Event: Global Mental Health: Psychiatric Outcomes as Evidence in Transitional Justice (4/28, Stanford University)
Global Mental Health: Psychiatric Outcomes as Evidence in Transitional Justice
Date: April 28, 2015, 5:15 pm
Location: Stanford University, building 200, room 302
http://med.stanford.edu/psychiatry/research/HumanRightsinTraumaMH.html
We invite you to join us in continuing our conversation about intergenerational trauma and healing over dinner
Tuesday at 5:15 pm in 200-302
Mind, Body, Culture: Collective Trauma and Healing Workshop
presents
Global Mental Health: Psychiatric Outcomes as Evidence in Transitional Justice
a discussion with
Daryn Reicherter, MD
Clinical Associate Professor
Department of Psychiatry and Behavioral Sciences
Stanford University School of Medicine
The Human Rights in Trauma Mental Health Laboratory
Daryn Reicherter is dedicated to providing a combination of administrative and clinical services in the area of cross-cultural trauma mental health. He is a psychiatrist serving the clinical needs of survivors of torture from around the world, through Stanford affiliated local refugee clinics. Dr. Reicherter is involved with the movement for promotion of trauma mental health and human rights issues consulting in countries including Cambodia, Haiti, Zimbabwe, and Indonesia. He has published articles, chapters, and books on the topic of cross-cultural trauma. He has ongoing involvement in the advocacy for human rights in the area of war crimes through the programs he serves, and through advocacy in human rights legal processes.

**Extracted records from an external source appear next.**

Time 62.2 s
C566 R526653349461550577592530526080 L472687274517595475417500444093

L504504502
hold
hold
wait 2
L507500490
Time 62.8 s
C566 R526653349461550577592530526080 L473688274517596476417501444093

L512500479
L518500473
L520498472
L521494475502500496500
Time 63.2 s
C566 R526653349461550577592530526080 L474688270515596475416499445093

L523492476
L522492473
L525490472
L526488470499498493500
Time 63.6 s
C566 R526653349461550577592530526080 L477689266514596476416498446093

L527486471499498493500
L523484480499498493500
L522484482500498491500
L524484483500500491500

The Human Rights in Trauma Mental Health Laboratory is committed to advancing and applying research on psychiatric sequelae for survivors of human rights abuses with an eye towards informing transitional justice and judicial processes. The lab focuses on the science of the psychological changes and mental health pathology caused by trauma on individuals, their families, and their communities, over time and between generations. Lab affiliates and colleagues analyze and build upon the rich data in the interdisciplinary scientific literature and in specific conflict situations to clearly identify the impact on human psychology of various forms of mass trauma, including genocide, mass killings, rape, and torture. This analysis can be used to clarify the science and/or advocate for the survivors? human rights and mental health in a whole range of settings, including criminal trials, civil suits for money damages, and asylum proceedings. The lab will participate in these transitional justice processes in a range of ways, including by providing expert testimony and reports and consulting with the legal teams prosecuting perpetrators or representing victims.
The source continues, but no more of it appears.